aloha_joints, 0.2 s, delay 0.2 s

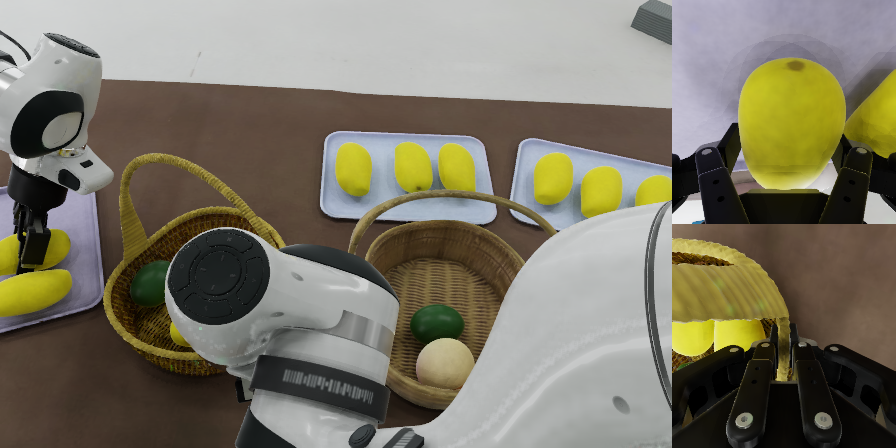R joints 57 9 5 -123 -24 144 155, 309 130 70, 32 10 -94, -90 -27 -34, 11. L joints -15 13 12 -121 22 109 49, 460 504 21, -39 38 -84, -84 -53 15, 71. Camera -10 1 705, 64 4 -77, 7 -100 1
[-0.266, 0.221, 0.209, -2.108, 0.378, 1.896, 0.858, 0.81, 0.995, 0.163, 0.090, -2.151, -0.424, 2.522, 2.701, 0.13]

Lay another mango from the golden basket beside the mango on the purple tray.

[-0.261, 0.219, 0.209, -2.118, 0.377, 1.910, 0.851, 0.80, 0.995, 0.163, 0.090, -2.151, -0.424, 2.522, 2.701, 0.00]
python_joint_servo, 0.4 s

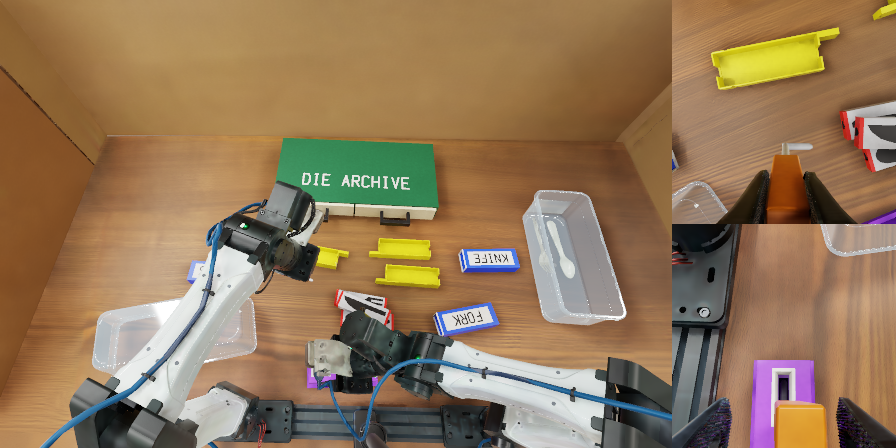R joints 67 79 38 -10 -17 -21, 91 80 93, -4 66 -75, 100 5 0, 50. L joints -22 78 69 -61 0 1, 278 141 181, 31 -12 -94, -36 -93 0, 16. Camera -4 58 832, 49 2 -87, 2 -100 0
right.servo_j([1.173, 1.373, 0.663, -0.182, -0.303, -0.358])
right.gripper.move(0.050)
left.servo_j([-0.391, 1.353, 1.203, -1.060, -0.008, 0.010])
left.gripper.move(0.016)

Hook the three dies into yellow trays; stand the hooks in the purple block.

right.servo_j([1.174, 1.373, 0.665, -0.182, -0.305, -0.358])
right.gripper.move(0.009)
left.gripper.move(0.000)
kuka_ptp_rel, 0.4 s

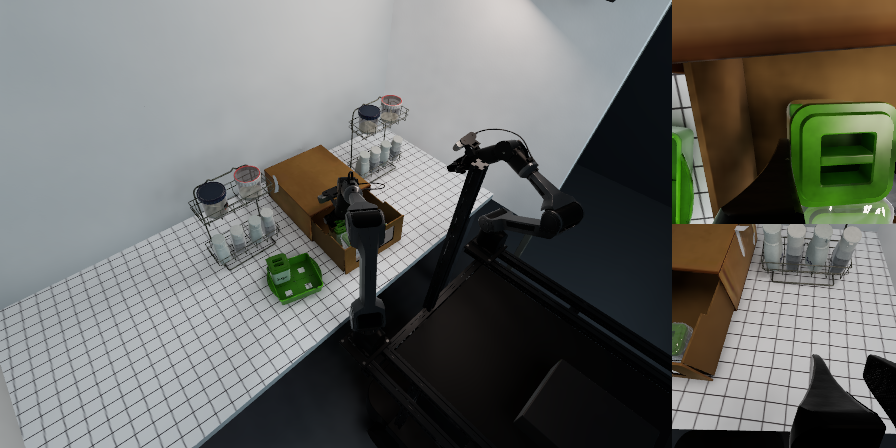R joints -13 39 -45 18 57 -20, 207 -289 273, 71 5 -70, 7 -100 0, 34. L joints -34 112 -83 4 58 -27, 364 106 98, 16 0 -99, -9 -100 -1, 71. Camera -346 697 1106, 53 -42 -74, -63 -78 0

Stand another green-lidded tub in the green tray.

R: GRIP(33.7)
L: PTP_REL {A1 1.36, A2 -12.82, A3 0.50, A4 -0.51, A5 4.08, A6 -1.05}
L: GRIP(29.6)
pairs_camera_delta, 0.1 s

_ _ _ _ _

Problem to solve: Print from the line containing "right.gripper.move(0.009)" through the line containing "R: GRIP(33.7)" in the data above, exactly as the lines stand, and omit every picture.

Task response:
right.gripper.move(0.009)
left.gripper.move(0.000)
kuka_ptp_rel, 0.4 s

R joints -13 39 -45 18 57 -20, 207 -289 273, 71 5 -70, 7 -100 0, 34. L joints -34 112 -83 4 58 -27, 364 106 98, 16 0 -99, -9 -100 -1, 71. Camera -346 697 1106, 53 -42 -74, -63 -78 0

Stand another green-lidded tub in the green tray.

R: GRIP(33.7)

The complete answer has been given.